Ondernemers op de markt voor de wederverkoop van apparaten zien de technologie met een langere levensduur als een succesverhaal dat verbeterd kan worden. Steven Athwal, CEO van de Britse The Big Phone Store – gespecialiseerd in refurbished telefoons – zegt dat de levensduur van apparaten niet het probleem is. “Het probleem is de vertraging. Bedrijven en individuen proberen moderne werklasten uit oude hardware, zware verwerking, rendering, generatie en beheer te halen, en dat zorgt voor een productiviteitsbelemmering. Dingen als trage processors, verouderde software en defecte batterijen op oudere technologie verspillen energie en moreel, ” zei Athwal.
Hij voegt eraan toe dat wanneer mensen hun telefoon of laptop vijf of zes jaar vasthouden, de reparatie- en renovatiemarkt een actief onderdeel van de economie wordt. Maar op dit moment gebeurt dat, zowel op de Europese, Amerikaanse als op de mondiale markten, te veel in de schaduw.

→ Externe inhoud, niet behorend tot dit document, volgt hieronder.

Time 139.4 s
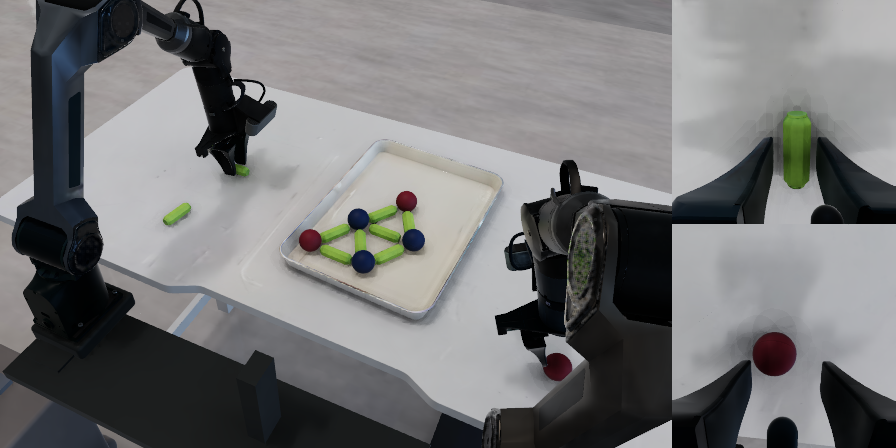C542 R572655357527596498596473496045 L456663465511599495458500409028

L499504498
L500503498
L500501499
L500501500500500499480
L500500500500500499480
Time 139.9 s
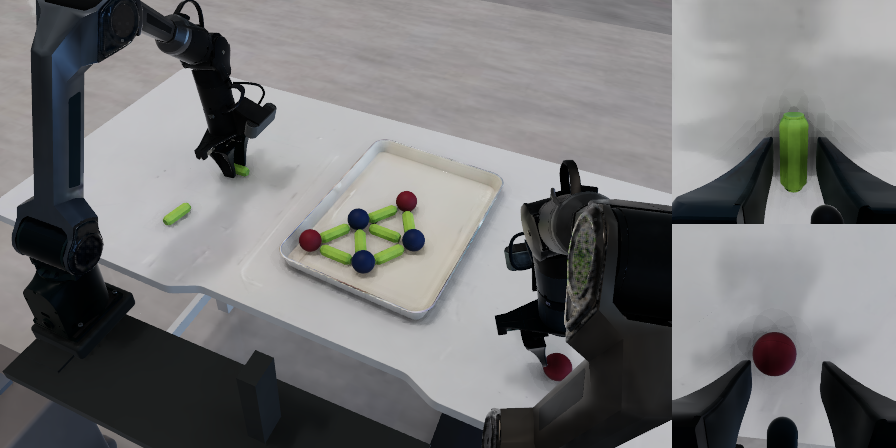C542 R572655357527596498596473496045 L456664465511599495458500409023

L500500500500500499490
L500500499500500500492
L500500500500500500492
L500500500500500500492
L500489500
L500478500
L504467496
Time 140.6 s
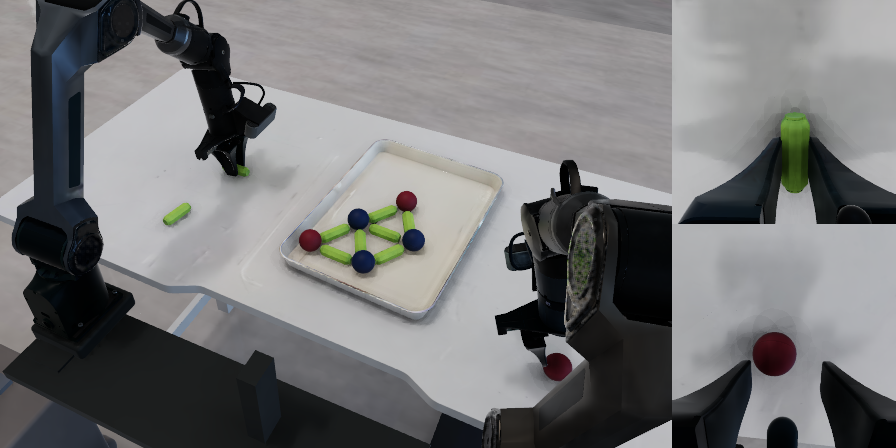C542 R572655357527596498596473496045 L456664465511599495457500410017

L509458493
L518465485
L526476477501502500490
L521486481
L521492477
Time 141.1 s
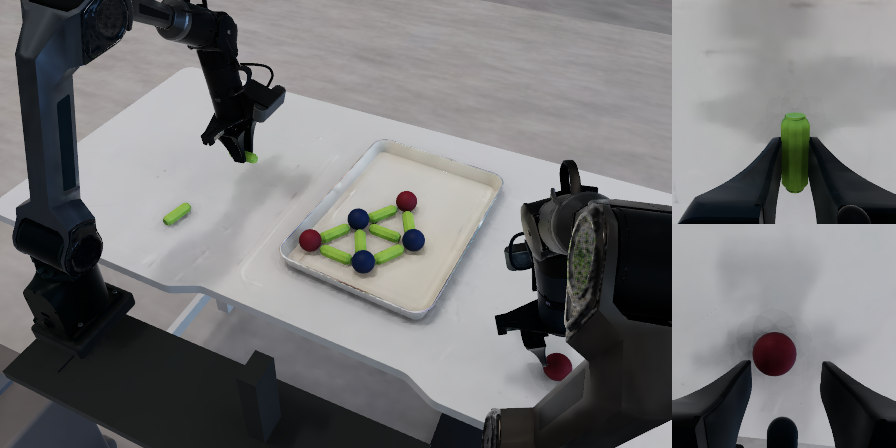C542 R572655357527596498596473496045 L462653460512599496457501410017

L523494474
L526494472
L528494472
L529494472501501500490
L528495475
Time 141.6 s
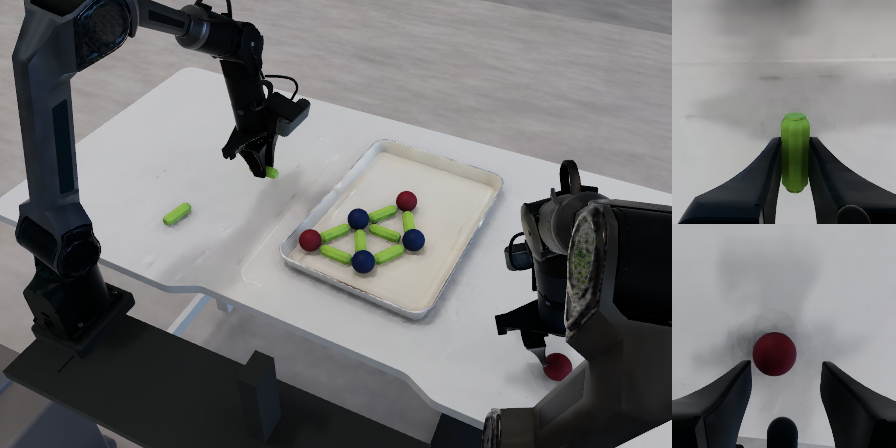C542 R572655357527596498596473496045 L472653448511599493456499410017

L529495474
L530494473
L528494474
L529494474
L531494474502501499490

“Het is niet gereguleerd, er wordt te weinig gerapporteerd en er wordt te weinig gebruik van gemaakt. Als overheden en grote technologiebedrijven de renovatie op de juiste manier zouden ondersteunen, zouden verouderende apparaten onderdeel kunnen worden van een duurzame circulaire economie”, aldus Athwal, waarmee hij de tweedehandscyclus zou verbeteren door de softwareondersteuning uit te breiden, de toegang tot onderdelen te verbeteren en reparatie als infrastructuur te behandelen.

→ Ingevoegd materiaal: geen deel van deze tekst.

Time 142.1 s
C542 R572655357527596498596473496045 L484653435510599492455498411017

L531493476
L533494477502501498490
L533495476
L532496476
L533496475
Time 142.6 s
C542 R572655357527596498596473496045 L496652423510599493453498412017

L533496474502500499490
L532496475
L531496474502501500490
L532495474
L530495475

“Zo schakel je constante vervanging uit. Het is niet nodig om voortdurend upgrades te pushen, wat zowel kleine als grote bedrijven financieel onder druk zet”, aldus Athwal.
Toch hebben sommige apparaatfabrikanten manieren gevonden om consumenten te verleiden hun oudere telefoons te ruilen voor nieuwere. Bijvoorbeeld, Apple heeft zojuist een van zijn meest succesvolle nieuwe lanceringen achter de rug met de iPhone 17, en kunstmatige intelligentie zou een gamechanger kunnen zijn.

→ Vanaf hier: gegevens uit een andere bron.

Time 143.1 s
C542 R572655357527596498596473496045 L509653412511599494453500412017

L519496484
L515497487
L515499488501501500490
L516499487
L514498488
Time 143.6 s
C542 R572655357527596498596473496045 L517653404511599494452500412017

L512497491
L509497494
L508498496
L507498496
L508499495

Najiba Benabess, decaan van de business school aan de Neumann Universiteit, zegt dat stijgende prijzen en zorgen over duurzaamheid enkele van de redenen zijn dat ‘Amerikaanse gadgets verouderen’, maar dat de markt zich zou moeten concentreren op het vertragen van de productiviteit, het verhogen van reparatie- en onderhoudskosten, en beperkte toegang tot software-updates en efficiëntiewinsten.
“Vooral kleine bedrijven verliezen elk jaar waardevolle uren als gevolg van achterblijvende systemen, waardoor wat economen een ‘productiviteitsvertraging’ noemen ontstaat”, aldus Benabess. Op nationale schaal vertaalt dit zich in miljarden dollars aan verloren productie en verminderde innovatie. “Hoewel het langer bewaren van apparaten financieel of ecologisch verantwoord lijkt, zijn de verborgen kosten een stillere erosie van de economische dynamiek en het concurrentievermogen”, voegde ze eraan toe.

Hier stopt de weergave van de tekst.